Pediatric hospice homes are common in other parts of the world, Lindenfelser said. Several years ago, she moved to Australia and worked at Very Special Kids, a pediatric hospice home in Victoria. The medical reimbursement process in the United States makes it difficult to set up similar programs here, she explained. Her plan is to offer Crescent Cove’s services at no cost to families, thanks to support from donors.
The Crescent Cove home will provide accommodations for up to six children at a time as well as space for family and friends when a child is dying. There will also be play areas, a spa bathroom and a reflection room.
Though most Americans prefer to die at home or in a hospital, Lindenfelser believes that there is still clear need for a place designed to specifically assist children and their families in end-of-life care.
“This home will not replace care in a hospital or care at home,” she explained. “The majority of American children and families will still receive care in those places, but this is another option for a minority of families who really are looking for something else.”
When she was working as a music therapist in hospice programs, Lindenfelser said that several children and their parents told her that they were searching for a separate place to die, one that was designed to aid children and families.
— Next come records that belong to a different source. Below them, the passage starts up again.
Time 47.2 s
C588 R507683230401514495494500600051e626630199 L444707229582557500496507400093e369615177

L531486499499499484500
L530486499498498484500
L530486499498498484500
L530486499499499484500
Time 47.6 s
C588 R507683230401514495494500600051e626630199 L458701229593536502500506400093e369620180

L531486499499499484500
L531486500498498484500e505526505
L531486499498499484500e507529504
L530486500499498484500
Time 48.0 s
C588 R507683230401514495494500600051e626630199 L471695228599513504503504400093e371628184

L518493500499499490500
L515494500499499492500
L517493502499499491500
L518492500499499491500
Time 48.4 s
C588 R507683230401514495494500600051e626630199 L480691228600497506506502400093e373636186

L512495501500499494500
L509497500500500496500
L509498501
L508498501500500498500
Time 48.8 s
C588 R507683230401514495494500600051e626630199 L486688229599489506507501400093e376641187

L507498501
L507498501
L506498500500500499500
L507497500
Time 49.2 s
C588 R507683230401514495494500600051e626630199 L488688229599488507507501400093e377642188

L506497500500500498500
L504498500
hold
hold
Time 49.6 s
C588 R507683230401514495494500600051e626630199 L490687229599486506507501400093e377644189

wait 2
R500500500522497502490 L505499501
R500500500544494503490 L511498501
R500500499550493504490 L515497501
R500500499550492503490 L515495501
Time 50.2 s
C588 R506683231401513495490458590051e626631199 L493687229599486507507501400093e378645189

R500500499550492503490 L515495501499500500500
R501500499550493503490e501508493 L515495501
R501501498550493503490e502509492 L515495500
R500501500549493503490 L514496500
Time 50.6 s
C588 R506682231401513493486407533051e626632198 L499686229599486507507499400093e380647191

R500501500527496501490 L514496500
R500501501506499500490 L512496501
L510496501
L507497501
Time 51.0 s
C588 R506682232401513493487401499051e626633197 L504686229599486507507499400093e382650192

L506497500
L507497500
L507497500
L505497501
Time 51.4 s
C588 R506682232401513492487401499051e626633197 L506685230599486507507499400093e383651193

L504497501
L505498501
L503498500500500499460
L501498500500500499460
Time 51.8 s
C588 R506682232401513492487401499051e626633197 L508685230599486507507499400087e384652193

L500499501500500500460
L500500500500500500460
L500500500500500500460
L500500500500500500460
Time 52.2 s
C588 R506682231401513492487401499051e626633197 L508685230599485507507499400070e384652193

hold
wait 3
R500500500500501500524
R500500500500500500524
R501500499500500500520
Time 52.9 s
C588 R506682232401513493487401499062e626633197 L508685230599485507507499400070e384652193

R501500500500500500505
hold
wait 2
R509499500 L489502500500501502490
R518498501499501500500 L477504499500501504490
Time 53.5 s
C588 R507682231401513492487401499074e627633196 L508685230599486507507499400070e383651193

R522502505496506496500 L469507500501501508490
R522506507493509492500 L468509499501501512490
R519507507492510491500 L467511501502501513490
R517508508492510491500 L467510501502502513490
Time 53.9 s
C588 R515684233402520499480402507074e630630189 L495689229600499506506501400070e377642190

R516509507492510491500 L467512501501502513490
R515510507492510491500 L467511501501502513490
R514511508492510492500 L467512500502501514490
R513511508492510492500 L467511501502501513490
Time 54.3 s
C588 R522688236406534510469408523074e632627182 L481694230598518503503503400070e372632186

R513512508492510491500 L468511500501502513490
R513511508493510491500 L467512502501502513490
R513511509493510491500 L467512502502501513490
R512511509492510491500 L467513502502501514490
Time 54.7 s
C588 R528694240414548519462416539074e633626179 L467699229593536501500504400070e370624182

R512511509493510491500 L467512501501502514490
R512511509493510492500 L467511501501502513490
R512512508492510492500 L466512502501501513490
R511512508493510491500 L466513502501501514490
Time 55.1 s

Most hospice homes only welcome adults.
“Parents were asking me, ‘Where can we go? I don’t want my child to die at home,’ ” she recalled. “I had no idea what to tell them. I didn’t have any other resources.”
Lindenfelser also heard from the young patients themselves.
“Some children, particularly teens, told me they don’t want to die at home. They said they don’t want to leave the memory for their families of them dying in the living room.”
Emotional space for parents to focus on their children
Another reason for creating separate hospice and respite care, Lindenfelser said, is to clear emotional space for parents to focus on their children.
“Parents say they want to be a parent, not a nurse managing care 24-7. They want to be present for their child in those precious end-of-life moments. They want to be in quiet, restful space. They need help to do that.”
All of Crescent Cove’s services have been essential for Samountry, but the biggest help of all, she said, is something that is hard to quantify.
“It’s the feeling that I’m not completely alone in my situation. Slowly, I’m starting to realize that there is another world outside of my home and there are actually other parents like me out there. But it’s not always easy.”